Кокаин вовсе не способствует аппетиту, но я заставлял себя есть. Я улыбался Хорасу, хвалил изысканные блюда, аккуратно вытирал губы салфеткой и соглашался с Пэм по поводу того, что вид отсюда действительно восхитительный. При этом мне действовали на нервы резкий лязг бокалов, мерцание пламени свечей в плошках, бормотание и смех других посетителей. Мне хотелось крикнуть: «Вы все ломаете мне кайф!»
Я только что пробежал марафон. Где моя радость? Едва вернувшись домой, я набрал телефон знакомого торговца наркотиками.
– Прошу прощения, я на минутку в мужскую комнату, – сказал я, когда уже больше не мог все это терпеть.
Я направился в туалет, а потом повернул к бару, где заказал двойную порцию текилы. В кабинке туалета я быстро нюхнул. Теперь я мог досидеть до конца ужина, даже если Пэм с Хорасом закажут десерт.
Когда мы вернулись домой, я устроил целое представление, зевая и потягиваясь, и сказал, что лягу спать пораньше.
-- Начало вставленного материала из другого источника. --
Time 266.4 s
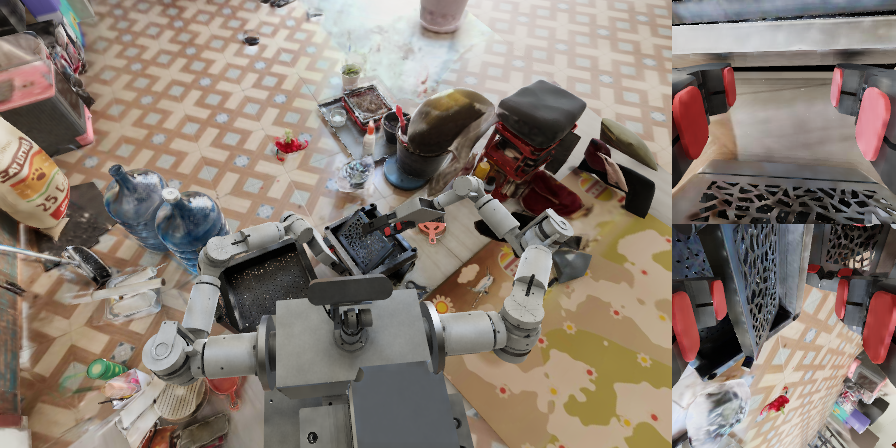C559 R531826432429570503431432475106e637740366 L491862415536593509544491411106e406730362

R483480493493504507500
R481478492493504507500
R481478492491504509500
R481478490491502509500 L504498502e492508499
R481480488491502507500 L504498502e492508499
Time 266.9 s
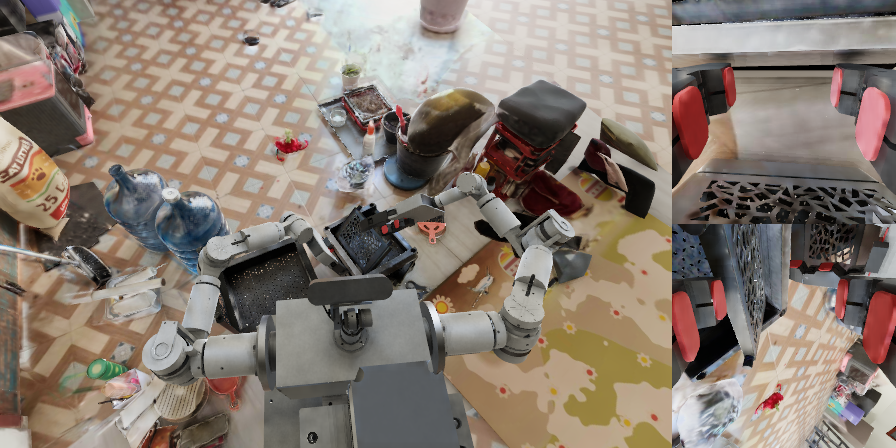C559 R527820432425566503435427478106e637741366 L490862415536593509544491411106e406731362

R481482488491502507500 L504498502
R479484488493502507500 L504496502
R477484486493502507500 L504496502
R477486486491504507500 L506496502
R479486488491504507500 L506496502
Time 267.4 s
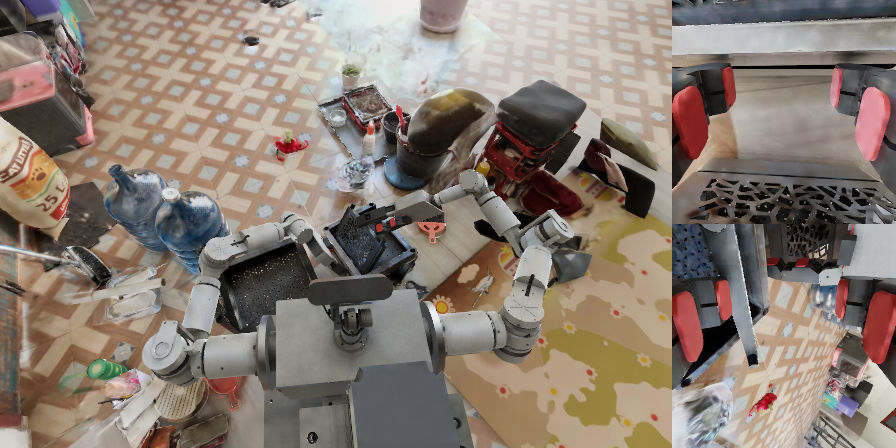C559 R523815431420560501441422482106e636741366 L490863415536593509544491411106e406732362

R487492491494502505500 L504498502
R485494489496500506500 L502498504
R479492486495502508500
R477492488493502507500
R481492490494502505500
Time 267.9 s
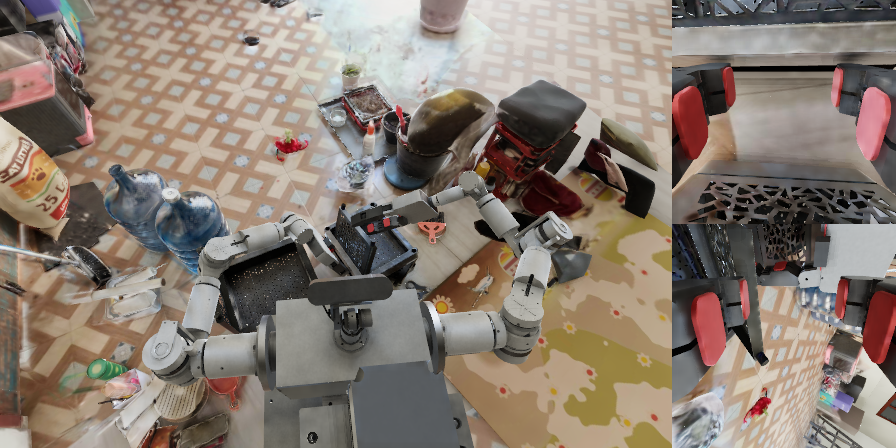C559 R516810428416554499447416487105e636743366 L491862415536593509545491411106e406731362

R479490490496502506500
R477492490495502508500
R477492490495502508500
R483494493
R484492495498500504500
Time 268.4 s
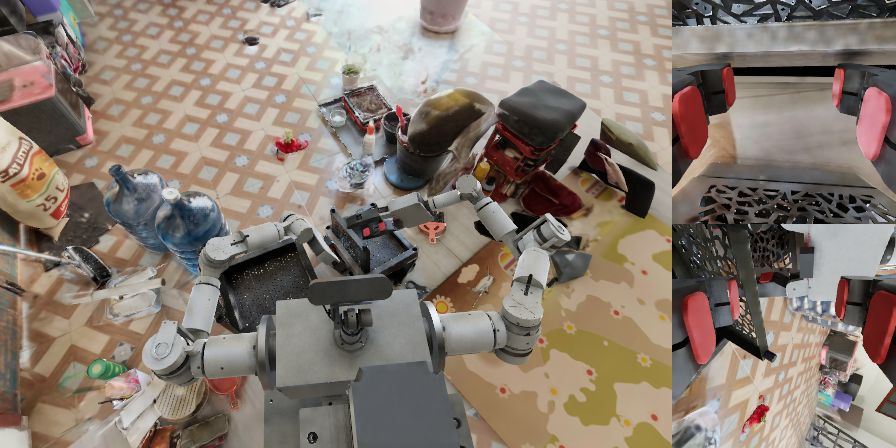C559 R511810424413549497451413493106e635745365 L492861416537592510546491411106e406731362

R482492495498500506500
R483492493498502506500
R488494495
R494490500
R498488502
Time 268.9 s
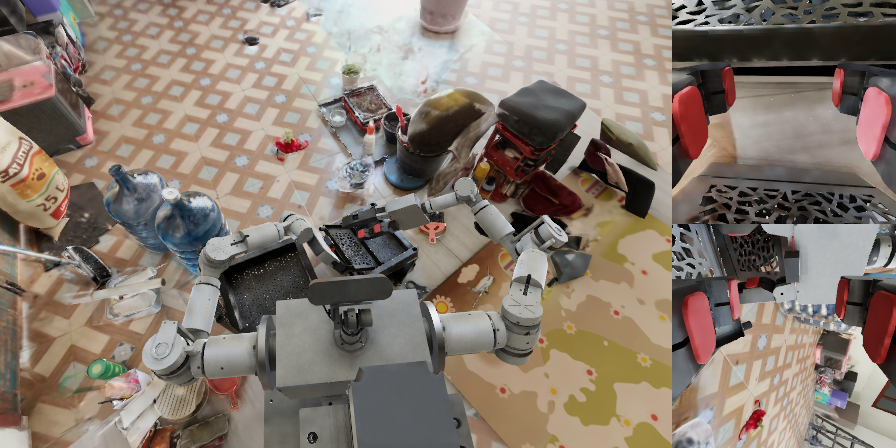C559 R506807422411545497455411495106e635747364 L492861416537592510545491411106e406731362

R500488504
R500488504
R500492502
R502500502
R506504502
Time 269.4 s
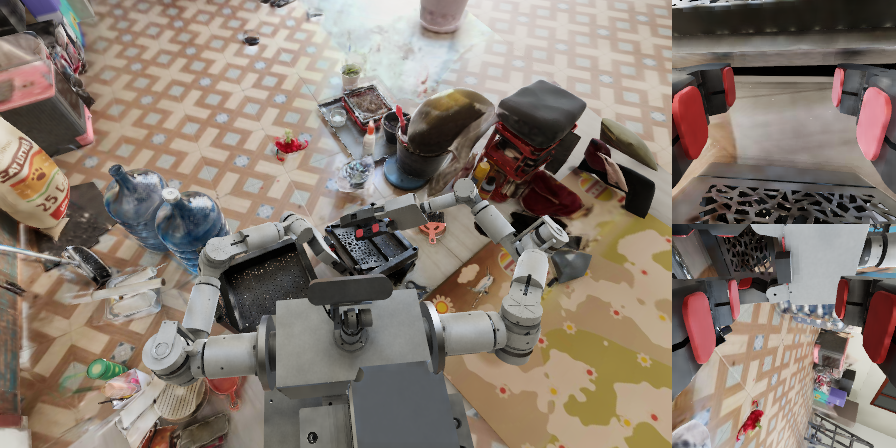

Потом я лежал, уставившись в потолок и ожидая, когда в кровать ляжет Пэм. После вина ей на самом деле захотелось спать. Услышав ее ритмичное дыхание, я выбрался через заднюю дверь и пошел в боулинг, расположенный примерно в миле от нашего дома. Там находился ближайший бар. Я знал, что только усугубляю и без того плохую ситуацию, но ничего не мог с собой поделать. У алкоголиков и наркоманов всегда так – они одновременно и звезды, и зрители в своем дерьмовом фильме.
Домой я вернулся чуть раньше пяти утра, радуясь тому, что никто не заметит моего отсутствия. Но подойдя поближе, увидел, что за кухонным столом сидят Пэм с Хорасом. Я развернулся и прошел внутрь через гараж. Возле стиральной машины лежала куча моей грязной одежды для бега. Эврика! Я стянул джинсы с рубашкой и надел шорты с футболкой. Потом подошел к раковине и плеснул воду на голову и футболку. Несколько минут я побегал на месте, чтобы достаточно вспотеть, затем вышел наружу и трусцой пробежал на кухню через задний двор.
– Доброе утро! – крикнул я с фальшивым воодушевлением, на какое только был способен, хватая бумажное полотенце, чтобы вытереть лицо, и тяжело дыша.
Потом я увидел, что они как-то уж слишком внимательно смотрят на меня.
– Мы сидим здесь с трех утра и ждем, когда ты вернешься, – сказала Пэм холодно. – Я рассказала папе все.
В январе 1991 года я согласился отправиться в центр реабилитации «Бикон хауз», размещавшийся в большом викторианском особняке посреди ландшафтного парка недалеко от нашего дома. Я сделал это, чтобы угодить Пэм и родным, и отчасти оттого, что сам осознавал: немного умеренности мне не помешает. Всю ночь накануне я гулял. Поднимаясь по ступеням, чтобы доложить о первом дне трезвости из двадцати восьми, я увидел свой чемодан. Пэм уехала, оставив его на тротуаре.